Le texte était attendu lundi 1er février. Il aura fallu 24 heures supplémentaires à Donald Tusk, le Président du Conseil européen, et à David Cameron pour achever le projet d’accord. Celui-ci devrait permettre au premier ministre conservateur de faire campagne pour le « oui » au maintien de son pays au sein de l’UE. « To be or not to be together, that is the question » (être ou ne pas être ensemble, telle est la question), a tweeté Donald Tusk mardi 2 février à la mi-journée pour présenter le compromis qui devra désormais être avalisé par les 27 autres Etats membres. Son texte répond aux quatre principales exigences formulées par David Cameron pour rester au sein de la famille européenne.

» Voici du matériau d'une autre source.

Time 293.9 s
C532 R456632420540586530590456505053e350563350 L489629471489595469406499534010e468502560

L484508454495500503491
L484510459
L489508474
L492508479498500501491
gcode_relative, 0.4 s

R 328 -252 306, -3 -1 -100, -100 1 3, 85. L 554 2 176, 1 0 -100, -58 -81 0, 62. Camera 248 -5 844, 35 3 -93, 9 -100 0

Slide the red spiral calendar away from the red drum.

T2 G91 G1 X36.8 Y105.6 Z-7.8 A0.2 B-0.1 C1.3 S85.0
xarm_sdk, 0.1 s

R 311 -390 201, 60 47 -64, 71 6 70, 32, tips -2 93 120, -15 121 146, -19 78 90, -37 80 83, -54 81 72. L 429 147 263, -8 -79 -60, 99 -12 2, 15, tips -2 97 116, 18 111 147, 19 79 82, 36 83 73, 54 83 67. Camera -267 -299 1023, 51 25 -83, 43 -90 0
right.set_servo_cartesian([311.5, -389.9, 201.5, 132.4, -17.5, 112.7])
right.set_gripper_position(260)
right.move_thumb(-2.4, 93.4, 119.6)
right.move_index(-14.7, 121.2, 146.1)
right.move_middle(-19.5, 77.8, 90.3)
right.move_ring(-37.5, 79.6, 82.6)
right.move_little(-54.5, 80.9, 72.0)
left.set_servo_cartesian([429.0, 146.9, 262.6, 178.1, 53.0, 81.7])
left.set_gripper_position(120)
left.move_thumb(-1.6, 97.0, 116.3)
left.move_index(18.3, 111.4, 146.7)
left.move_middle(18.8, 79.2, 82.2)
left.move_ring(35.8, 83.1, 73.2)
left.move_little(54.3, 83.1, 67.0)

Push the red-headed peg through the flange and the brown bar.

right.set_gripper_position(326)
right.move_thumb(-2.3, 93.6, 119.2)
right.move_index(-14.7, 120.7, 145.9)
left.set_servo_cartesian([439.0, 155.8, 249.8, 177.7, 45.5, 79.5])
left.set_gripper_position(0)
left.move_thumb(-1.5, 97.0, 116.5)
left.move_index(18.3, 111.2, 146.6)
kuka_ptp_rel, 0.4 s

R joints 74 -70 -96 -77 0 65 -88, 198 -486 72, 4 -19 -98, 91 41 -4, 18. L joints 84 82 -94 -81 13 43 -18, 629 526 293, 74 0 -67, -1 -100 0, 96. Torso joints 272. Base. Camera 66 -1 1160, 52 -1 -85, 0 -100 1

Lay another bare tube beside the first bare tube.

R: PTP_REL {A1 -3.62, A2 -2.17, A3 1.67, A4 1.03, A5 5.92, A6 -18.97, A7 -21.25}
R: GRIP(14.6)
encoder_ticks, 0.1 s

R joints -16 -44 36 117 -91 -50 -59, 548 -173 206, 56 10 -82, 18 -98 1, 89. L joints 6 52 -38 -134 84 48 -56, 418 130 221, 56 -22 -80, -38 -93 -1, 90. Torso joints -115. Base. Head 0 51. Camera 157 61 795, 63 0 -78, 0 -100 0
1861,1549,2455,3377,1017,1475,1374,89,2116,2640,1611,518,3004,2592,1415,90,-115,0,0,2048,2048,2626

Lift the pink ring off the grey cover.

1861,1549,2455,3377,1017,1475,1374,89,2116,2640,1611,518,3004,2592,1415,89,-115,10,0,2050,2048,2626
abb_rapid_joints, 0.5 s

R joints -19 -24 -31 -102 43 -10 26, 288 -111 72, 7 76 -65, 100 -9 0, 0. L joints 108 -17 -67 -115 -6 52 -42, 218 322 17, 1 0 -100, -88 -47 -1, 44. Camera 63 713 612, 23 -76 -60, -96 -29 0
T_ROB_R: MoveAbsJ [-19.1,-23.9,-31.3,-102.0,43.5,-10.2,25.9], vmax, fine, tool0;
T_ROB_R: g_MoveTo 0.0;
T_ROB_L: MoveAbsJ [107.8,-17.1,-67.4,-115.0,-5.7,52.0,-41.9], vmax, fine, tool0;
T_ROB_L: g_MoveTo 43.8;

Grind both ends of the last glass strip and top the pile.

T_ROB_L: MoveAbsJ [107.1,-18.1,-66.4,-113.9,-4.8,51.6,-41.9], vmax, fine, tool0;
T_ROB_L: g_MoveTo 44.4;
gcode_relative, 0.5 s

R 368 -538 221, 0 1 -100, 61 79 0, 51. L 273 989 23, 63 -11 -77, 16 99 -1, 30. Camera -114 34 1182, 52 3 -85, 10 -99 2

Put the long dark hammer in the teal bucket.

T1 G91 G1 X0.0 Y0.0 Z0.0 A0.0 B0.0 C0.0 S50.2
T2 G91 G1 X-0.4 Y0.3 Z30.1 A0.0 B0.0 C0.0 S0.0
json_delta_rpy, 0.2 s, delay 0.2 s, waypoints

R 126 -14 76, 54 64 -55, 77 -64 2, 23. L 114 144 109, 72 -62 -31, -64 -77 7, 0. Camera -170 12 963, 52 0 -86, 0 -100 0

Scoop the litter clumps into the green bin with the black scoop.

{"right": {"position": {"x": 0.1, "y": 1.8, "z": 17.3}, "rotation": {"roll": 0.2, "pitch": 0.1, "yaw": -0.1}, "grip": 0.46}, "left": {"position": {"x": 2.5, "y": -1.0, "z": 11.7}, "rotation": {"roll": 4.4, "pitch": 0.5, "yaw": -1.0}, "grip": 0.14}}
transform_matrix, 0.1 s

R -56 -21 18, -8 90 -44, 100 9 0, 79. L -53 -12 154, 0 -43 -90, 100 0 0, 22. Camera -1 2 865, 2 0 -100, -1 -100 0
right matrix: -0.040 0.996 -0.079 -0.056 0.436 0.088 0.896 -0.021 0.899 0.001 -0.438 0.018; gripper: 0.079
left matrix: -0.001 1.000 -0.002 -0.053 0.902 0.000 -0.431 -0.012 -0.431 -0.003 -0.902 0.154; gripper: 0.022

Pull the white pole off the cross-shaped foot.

La première demande concerne la possibilité, pour les Etats non-membres de la zone euro, d’avoir un droit de regard sur les décisions prises au sein de l’Eurozone. Le Président du Conseil a présenté un « mécanisme » qui permettra aux neufs pays, n’ayant pas adopté la monnaie unique, de faire part de leurs inquiétudes et de recevoir « les assurances nécessaires » sur les décisions des 19 autres Etats de l’UE qui l’utilisent. Pas question, par contre de donner un droit de veto susceptible de retarder les « décisions urgentes » en cas de crise financière par exemple.
La seconde exigence de Londres, de loin la plus consensuelle, vise à booster la compétitivité de l’UE. Sur ce point Donald Tusk s’engage à simplifier les législations afin de réduire les obstacles au commerce. Les parlements nationaux verront aussi leur souveraineté renforcée, conformément au 3e souhait exprimé par Londres. Si une directive adoptée à Bruxelles est jugées inutile ou inadaptée, un système de « carton rouge » permettra de bloquer le texte à condition qu’une majorité de 55 % des Parlements des Etats membres – soit 16 sur 28 – en fasse la demande, maximum trois mois après la présentation de la proposition législative.
La dernière exigence de David Cameron vise à limiter la migration intra-européenne. Comment ? En privant les ressortissants issus des autres Etats membres de l’UE des aides sociales lorsqu’ils s’installent au Royaume-Uni. Jugée discriminatoire par l’ensemble des autres pays européens et non conforme aux valeurs fondamentales de l’Union, cette demande pourrait néanmoins faire l’objet d’un compromis. Le Président du Conseil propose la mise en place d’un frein d’urgence ou mécanisme de sauvegarde susceptible d’être activé par un membre de la famille européenne s’il juge ses services sociaux débordés ou victimes d’abus répétés.
« Nous avons réalisés de véritables progrès mais il reste du travail à faire », a souligné le premier ministre britannique à l’issue de ces négociations marathon. Si ses partenaires sont prêts à de nombreuses concessions pour éviter l’effet dramatique d’un « Brexit », beaucoup de questions restent en suspens et annoncent d’âpres discussions d’ici au prochain sommet des chefs d’Etat et de gouvernement, prévu les 18 et 19 février à Bruxelles.
« Nous avons certes bien avancé mais dans ce type de négociations, le diable est dans le détail », confiait un proche de Donald Tusk mitigé quant à l’issue de ces pourparlers. Une lecture attentive du projet de compromis semble justifier ses craintes. Concernant les aides sociales, par exemple, la durée du mécanisme de sauvegarde n’a toujours pas été arrêté. Londres proposait 7 ans, le Conseil européen 4 ans. Même chose pour le volet autorisant les Etats non membres de la zone euro d’un droit de regard sur les décisions des pays partageant la monnaie unique. Le mécanisme proposé est très vague.
La France mais aussi l’Allemagne resteront donc attentives sur ce point. Paris a maintes fois répété qu’il n’était pas envisageable de laisser à Londres – et à ses lobbys financiers – la possibilité de freiner une plus grande intégration au sein de la zone euro. Vendredi 5 février les représentants des Etats membres poursuivront les négociations à Bruxelles sur la base de ce nouveau compromis. Le même jour David Cameron reprendra son offensive diplomatique en entamant une nouvelle tournée européenne visant à convaincre ses homologues d’accepter ses exigences.